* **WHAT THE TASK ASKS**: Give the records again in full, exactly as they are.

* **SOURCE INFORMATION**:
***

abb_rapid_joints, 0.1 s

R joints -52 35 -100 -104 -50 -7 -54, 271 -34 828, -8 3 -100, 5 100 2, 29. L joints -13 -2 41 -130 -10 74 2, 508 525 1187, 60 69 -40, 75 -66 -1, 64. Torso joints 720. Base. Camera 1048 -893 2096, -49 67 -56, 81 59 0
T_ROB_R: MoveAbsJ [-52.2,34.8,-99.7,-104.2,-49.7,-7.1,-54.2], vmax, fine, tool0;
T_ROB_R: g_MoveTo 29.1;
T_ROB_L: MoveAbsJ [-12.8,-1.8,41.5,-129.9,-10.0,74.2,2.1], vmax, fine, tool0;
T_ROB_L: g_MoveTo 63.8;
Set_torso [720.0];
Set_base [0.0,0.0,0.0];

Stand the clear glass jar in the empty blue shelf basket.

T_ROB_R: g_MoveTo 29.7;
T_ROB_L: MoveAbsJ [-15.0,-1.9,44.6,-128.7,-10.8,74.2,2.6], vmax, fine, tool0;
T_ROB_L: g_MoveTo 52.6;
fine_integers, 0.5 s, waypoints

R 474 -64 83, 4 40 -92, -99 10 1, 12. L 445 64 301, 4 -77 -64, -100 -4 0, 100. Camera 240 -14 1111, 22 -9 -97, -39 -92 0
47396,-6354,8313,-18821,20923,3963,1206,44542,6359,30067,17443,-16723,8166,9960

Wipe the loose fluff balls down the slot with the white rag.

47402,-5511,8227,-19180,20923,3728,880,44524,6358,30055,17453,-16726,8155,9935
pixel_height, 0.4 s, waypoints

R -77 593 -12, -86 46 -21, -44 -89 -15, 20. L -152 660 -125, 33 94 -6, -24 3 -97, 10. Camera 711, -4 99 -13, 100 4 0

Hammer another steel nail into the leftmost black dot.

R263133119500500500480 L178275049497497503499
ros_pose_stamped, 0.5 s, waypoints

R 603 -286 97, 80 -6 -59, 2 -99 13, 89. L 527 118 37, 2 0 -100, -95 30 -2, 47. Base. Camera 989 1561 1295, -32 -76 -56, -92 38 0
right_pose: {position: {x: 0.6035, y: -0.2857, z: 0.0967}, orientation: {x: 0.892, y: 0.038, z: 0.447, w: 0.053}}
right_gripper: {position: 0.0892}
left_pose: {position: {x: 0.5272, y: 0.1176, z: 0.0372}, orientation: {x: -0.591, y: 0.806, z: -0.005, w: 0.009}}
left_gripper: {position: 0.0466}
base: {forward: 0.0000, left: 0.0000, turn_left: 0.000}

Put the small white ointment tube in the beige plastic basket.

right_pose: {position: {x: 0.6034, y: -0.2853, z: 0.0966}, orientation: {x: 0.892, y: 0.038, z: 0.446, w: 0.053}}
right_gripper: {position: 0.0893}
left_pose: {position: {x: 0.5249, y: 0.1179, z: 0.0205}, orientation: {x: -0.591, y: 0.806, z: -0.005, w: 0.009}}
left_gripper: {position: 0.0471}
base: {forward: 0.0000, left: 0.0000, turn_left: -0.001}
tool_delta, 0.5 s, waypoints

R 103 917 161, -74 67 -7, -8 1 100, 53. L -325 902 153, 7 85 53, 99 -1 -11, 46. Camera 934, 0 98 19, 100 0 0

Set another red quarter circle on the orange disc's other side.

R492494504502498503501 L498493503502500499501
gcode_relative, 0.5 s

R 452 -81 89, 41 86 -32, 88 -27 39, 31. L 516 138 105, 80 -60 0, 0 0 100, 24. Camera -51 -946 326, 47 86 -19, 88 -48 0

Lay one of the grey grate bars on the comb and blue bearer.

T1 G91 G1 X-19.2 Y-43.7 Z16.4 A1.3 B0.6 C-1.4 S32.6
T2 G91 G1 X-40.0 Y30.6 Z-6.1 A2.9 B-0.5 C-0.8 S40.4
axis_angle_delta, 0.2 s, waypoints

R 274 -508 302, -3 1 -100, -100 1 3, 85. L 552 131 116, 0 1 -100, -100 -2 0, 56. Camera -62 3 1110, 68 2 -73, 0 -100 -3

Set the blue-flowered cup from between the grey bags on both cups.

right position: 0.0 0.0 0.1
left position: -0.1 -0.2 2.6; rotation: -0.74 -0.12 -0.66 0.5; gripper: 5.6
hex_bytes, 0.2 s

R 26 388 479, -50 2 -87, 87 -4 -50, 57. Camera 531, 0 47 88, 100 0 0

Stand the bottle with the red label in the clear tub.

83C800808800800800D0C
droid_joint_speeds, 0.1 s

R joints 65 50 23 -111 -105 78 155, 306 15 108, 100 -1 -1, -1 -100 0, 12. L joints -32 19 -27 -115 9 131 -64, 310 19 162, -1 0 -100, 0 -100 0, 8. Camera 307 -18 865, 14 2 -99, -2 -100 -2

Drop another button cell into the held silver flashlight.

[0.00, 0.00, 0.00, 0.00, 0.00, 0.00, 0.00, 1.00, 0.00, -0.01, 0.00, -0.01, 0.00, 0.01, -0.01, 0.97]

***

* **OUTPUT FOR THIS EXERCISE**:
abb_rapid_joints, 0.1 s

R joints -52 35 -100 -104 -50 -7 -54, 271 -34 828, -8 3 -100, 5 100 2, 29. L joints -13 -2 41 -130 -10 74 2, 508 525 1187, 60 69 -40, 75 -66 -1, 64. Torso joints 720. Base. Camera 1048 -893 2096, -49 67 -56, 81 59 0
T_ROB_R: MoveAbsJ [-52.2,34.8,-99.7,-104.2,-49.7,-7.1,-54.2], vmax, fine, tool0;
T_ROB_R: g_MoveTo 29.1;
T_ROB_L: MoveAbsJ [-12.8,-1.8,41.5,-129.9,-10.0,74.2,2.1], vmax, fine, tool0;
T_ROB_L: g_MoveTo 63.8;
Set_torso [720.0];
Set_base [0.0,0.0,0.0];

Stand the clear glass jar in the empty blue shelf basket.

T_ROB_R: g_MoveTo 29.7;
T_ROB_L: MoveAbsJ [-15.0,-1.9,44.6,-128.7,-10.8,74.2,2.6], vmax, fine, tool0;
T_ROB_L: g_MoveTo 52.6;
fine_integers, 0.5 s, waypoints

R 474 -64 83, 4 40 -92, -99 10 1, 12. L 445 64 301, 4 -77 -64, -100 -4 0, 100. Camera 240 -14 1111, 22 -9 -97, -39 -92 0
47396,-6354,8313,-18821,20923,3963,1206,44542,6359,30067,17443,-16723,8166,9960

Wipe the loose fluff balls down the slot with the white rag.

47402,-5511,8227,-19180,20923,3728,880,44524,6358,30055,17453,-16726,8155,9935
pixel_height, 0.4 s, waypoints

R -77 593 -12, -86 46 -21, -44 -89 -15, 20. L -152 660 -125, 33 94 -6, -24 3 -97, 10. Camera 711, -4 99 -13, 100 4 0

Hammer another steel nail into the leftmost black dot.

R263133119500500500480 L178275049497497503499
ros_pose_stamped, 0.5 s, waypoints

R 603 -286 97, 80 -6 -59, 2 -99 13, 89. L 527 118 37, 2 0 -100, -95 30 -2, 47. Base. Camera 989 1561 1295, -32 -76 -56, -92 38 0
right_pose: {position: {x: 0.6035, y: -0.2857, z: 0.0967}, orientation: {x: 0.892, y: 0.038, z: 0.447, w: 0.053}}
right_gripper: {position: 0.0892}
left_pose: {position: {x: 0.5272, y: 0.1176, z: 0.0372}, orientation: {x: -0.591, y: 0.806, z: -0.005, w: 0.009}}
left_gripper: {position: 0.0466}
base: {forward: 0.0000, left: 0.0000, turn_left: 0.000}

Put the small white ointment tube in the beige plastic basket.

right_pose: {position: {x: 0.6034, y: -0.2853, z: 0.0966}, orientation: {x: 0.892, y: 0.038, z: 0.446, w: 0.053}}
right_gripper: {position: 0.0893}
left_pose: {position: {x: 0.5249, y: 0.1179, z: 0.0205}, orientation: {x: -0.591, y: 0.806, z: -0.005, w: 0.009}}
left_gripper: {position: 0.0471}
base: {forward: 0.0000, left: 0.0000, turn_left: -0.001}
tool_delta, 0.5 s, waypoints

R 103 917 161, -74 67 -7, -8 1 100, 53. L -325 902 153, 7 85 53, 99 -1 -11, 46. Camera 934, 0 98 19, 100 0 0

Set another red quarter circle on the orange disc's other side.

R492494504502498503501 L498493503502500499501
gcode_relative, 0.5 s

R 452 -81 89, 41 86 -32, 88 -27 39, 31. L 516 138 105, 80 -60 0, 0 0 100, 24. Camera -51 -946 326, 47 86 -19, 88 -48 0

Lay one of the grey grate bars on the comb and blue bearer.

T1 G91 G1 X-19.2 Y-43.7 Z16.4 A1.3 B0.6 C-1.4 S32.6
T2 G91 G1 X-40.0 Y30.6 Z-6.1 A2.9 B-0.5 C-0.8 S40.4
axis_angle_delta, 0.2 s, waypoints

R 274 -508 302, -3 1 -100, -100 1 3, 85. L 552 131 116, 0 1 -100, -100 -2 0, 56. Camera -62 3 1110, 68 2 -73, 0 -100 -3

Set the blue-flowered cup from between the grey bags on both cups.

right position: 0.0 0.0 0.1
left position: -0.1 -0.2 2.6; rotation: -0.74 -0.12 -0.66 0.5; gripper: 5.6
hex_bytes, 0.2 s

R 26 388 479, -50 2 -87, 87 -4 -50, 57. Camera 531, 0 47 88, 100 0 0

Stand the bottle with the red label in the clear tub.

83C800808800800800D0C
droid_joint_speeds, 0.1 s

R joints 65 50 23 -111 -105 78 155, 306 15 108, 100 -1 -1, -1 -100 0, 12. L joints -32 19 -27 -115 9 131 -64, 310 19 162, -1 0 -100, 0 -100 0, 8. Camera 307 -18 865, 14 2 -99, -2 -100 -2

Drop another button cell into the held silver flashlight.

[0.00, 0.00, 0.00, 0.00, 0.00, 0.00, 0.00, 1.00, 0.00, -0.01, 0.00, -0.01, 0.00, 0.01, -0.01, 0.97]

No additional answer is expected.